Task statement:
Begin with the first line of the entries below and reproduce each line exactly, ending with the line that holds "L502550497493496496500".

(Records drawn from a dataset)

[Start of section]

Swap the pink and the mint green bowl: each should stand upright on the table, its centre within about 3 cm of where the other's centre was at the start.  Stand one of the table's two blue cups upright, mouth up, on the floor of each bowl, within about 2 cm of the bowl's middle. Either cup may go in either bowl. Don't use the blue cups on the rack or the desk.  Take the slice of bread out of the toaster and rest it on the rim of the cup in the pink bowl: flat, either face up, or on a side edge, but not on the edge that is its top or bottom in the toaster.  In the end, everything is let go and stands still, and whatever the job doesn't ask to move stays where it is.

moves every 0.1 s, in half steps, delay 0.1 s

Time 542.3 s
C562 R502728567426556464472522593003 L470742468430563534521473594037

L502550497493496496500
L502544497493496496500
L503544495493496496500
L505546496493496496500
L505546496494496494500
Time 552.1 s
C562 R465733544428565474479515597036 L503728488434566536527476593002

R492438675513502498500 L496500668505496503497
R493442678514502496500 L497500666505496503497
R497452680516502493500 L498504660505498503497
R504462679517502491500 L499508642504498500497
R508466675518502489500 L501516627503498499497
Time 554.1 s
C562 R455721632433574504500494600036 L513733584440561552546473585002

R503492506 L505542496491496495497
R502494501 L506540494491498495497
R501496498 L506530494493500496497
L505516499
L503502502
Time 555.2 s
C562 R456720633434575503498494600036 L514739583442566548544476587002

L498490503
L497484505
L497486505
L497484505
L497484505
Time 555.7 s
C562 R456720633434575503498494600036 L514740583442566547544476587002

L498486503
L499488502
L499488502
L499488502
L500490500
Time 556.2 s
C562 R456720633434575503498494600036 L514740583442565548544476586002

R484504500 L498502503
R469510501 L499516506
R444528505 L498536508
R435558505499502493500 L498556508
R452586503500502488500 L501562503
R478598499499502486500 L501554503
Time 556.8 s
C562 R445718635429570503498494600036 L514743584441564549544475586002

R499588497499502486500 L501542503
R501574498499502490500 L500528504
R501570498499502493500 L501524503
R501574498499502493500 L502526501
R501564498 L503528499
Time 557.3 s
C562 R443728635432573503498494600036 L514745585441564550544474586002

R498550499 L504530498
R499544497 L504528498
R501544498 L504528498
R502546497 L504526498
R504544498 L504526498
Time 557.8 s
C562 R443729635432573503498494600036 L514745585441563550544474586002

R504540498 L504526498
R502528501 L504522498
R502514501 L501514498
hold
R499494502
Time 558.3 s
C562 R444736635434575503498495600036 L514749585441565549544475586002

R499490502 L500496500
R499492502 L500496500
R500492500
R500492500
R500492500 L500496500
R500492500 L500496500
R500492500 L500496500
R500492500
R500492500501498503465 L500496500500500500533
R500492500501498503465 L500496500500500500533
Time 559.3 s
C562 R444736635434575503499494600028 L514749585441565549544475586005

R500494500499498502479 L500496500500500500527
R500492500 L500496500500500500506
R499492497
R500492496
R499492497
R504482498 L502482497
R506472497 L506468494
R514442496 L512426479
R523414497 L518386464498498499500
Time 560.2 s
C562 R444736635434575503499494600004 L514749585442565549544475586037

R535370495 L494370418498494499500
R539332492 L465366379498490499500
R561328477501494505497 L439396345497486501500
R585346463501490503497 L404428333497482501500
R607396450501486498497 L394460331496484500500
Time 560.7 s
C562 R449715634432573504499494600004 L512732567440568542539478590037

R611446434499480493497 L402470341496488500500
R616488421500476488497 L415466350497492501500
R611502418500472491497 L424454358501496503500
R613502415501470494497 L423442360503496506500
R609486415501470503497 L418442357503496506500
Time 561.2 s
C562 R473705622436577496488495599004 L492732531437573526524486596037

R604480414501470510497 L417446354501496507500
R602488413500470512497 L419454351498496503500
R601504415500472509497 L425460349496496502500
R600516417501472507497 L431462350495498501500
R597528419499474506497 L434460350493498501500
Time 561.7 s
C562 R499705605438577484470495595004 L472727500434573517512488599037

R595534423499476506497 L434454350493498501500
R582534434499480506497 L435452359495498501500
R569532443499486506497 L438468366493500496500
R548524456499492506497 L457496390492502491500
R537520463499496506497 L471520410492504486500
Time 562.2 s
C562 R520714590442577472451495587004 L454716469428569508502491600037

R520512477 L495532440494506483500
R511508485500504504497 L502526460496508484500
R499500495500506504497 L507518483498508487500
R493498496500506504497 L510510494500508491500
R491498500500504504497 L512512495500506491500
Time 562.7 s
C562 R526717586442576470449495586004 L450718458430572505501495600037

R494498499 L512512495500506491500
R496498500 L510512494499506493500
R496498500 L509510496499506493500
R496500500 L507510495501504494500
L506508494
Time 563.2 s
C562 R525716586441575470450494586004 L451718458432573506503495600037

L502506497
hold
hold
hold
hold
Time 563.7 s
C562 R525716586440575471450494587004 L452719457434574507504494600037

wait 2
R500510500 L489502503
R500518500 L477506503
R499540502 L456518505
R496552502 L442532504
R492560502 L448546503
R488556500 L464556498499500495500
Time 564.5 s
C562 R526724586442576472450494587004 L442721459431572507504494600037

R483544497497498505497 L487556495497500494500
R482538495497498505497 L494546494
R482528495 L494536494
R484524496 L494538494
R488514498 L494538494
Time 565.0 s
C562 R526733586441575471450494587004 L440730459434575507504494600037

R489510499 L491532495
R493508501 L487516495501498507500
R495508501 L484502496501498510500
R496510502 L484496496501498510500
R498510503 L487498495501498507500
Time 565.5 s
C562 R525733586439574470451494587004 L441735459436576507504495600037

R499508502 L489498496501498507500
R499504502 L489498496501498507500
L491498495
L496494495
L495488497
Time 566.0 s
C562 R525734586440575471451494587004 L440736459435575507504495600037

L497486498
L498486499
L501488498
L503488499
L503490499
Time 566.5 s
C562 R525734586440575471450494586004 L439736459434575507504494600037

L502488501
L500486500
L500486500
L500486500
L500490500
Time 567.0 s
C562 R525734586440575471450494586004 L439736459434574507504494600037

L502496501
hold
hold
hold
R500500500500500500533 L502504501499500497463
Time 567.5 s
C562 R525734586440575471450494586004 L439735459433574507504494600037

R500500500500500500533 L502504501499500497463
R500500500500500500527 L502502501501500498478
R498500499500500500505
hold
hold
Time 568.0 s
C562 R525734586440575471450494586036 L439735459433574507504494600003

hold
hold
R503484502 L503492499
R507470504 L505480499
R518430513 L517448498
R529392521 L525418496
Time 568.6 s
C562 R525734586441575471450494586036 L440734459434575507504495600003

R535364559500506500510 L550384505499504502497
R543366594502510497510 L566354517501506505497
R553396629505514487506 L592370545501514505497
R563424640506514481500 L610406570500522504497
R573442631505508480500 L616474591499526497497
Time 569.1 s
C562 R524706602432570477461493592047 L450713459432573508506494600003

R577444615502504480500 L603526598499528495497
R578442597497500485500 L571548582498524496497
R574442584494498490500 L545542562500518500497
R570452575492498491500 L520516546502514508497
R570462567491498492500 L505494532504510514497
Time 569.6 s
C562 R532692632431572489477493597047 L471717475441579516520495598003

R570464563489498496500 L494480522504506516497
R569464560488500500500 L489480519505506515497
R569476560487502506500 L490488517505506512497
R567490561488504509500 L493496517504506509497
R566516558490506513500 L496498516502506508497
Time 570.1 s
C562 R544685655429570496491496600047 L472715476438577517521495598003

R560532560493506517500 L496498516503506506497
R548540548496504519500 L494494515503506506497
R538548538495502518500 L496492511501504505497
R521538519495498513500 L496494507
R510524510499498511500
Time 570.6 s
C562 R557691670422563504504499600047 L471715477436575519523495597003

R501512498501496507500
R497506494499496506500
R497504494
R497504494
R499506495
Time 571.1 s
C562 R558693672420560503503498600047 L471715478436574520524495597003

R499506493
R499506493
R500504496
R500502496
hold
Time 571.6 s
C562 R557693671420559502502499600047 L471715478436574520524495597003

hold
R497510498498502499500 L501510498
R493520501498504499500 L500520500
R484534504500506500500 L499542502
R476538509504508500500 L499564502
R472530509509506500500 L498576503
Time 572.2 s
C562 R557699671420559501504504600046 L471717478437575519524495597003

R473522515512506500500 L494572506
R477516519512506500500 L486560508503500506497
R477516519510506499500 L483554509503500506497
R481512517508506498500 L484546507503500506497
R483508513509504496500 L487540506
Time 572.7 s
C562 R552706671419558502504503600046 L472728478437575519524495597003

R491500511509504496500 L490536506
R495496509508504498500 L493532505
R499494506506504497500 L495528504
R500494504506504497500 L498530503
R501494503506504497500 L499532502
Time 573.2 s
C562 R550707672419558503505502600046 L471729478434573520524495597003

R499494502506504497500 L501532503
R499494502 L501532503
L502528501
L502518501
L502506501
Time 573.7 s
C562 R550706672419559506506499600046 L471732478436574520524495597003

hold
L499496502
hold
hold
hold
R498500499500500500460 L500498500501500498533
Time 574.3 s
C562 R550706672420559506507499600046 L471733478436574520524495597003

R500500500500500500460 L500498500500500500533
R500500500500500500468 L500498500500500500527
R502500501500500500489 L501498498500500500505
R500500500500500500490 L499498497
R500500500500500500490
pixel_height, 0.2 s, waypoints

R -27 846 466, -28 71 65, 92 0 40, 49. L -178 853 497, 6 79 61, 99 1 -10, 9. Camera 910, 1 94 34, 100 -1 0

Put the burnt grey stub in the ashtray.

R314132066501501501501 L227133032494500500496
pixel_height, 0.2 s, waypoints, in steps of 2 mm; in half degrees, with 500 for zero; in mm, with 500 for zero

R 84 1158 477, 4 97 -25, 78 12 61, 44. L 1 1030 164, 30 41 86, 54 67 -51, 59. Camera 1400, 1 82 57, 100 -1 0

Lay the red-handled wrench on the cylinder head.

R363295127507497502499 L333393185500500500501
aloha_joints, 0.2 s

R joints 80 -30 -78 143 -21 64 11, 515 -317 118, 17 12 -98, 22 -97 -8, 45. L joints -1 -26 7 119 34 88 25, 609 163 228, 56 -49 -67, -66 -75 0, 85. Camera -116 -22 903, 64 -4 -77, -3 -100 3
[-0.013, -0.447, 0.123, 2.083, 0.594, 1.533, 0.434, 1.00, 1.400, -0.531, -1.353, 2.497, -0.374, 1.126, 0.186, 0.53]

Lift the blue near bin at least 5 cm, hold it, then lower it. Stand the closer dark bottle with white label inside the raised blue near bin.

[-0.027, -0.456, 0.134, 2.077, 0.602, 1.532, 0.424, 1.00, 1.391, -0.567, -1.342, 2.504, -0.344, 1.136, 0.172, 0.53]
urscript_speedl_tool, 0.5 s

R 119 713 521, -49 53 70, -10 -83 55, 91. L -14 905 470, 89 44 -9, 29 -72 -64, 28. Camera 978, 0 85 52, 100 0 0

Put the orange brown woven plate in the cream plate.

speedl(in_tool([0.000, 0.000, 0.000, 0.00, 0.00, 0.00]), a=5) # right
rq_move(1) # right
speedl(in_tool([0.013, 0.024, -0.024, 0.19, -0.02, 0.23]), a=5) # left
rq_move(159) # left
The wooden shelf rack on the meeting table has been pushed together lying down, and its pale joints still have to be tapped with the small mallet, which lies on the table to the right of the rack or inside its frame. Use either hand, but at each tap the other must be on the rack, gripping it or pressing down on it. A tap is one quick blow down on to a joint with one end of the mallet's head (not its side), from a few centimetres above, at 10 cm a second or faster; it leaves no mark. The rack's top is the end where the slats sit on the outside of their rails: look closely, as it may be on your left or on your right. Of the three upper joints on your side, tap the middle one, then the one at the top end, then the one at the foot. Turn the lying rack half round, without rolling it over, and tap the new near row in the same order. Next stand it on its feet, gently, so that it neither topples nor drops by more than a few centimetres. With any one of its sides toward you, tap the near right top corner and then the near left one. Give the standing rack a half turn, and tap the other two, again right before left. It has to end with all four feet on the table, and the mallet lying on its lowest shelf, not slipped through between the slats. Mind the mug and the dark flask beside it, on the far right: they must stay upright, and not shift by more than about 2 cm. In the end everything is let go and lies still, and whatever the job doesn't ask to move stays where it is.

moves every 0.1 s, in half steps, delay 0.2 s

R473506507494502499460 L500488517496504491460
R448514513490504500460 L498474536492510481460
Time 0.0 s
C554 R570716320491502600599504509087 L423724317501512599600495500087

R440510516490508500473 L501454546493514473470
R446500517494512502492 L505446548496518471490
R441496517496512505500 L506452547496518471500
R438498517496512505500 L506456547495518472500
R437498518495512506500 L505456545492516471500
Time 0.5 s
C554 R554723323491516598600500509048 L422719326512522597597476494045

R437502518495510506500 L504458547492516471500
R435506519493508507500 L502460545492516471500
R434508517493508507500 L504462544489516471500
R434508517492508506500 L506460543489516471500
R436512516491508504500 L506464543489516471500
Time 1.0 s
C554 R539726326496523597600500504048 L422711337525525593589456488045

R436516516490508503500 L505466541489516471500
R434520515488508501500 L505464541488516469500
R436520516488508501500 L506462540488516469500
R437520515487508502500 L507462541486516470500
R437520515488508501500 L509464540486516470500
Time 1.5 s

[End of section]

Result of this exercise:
Swap the pink and the mint green bowl: each should stand upright on the table, its centre within about 3 cm of where the other's centre was at the start.  Stand one of the table's two blue cups upright, mouth up, on the floor of each bowl, within about 2 cm of the bowl's middle. Either cup may go in either bowl. Don't use the blue cups on the rack or the desk.  Take the slice of bread out of the toaster and rest it on the rim of the cup in the pink bowl: flat, either face up, or on a side edge, but not on the edge that is its top or bottom in the toaster.  In the end, everything is let go and stands still, and whatever the job doesn't ask to move stays where it is.

moves every 0.1 s, in half steps, delay 0.1 s

Time 542.3 s
C562 R502728567426556464472522593003 L470742468430563534521473594037

L502550497493496496500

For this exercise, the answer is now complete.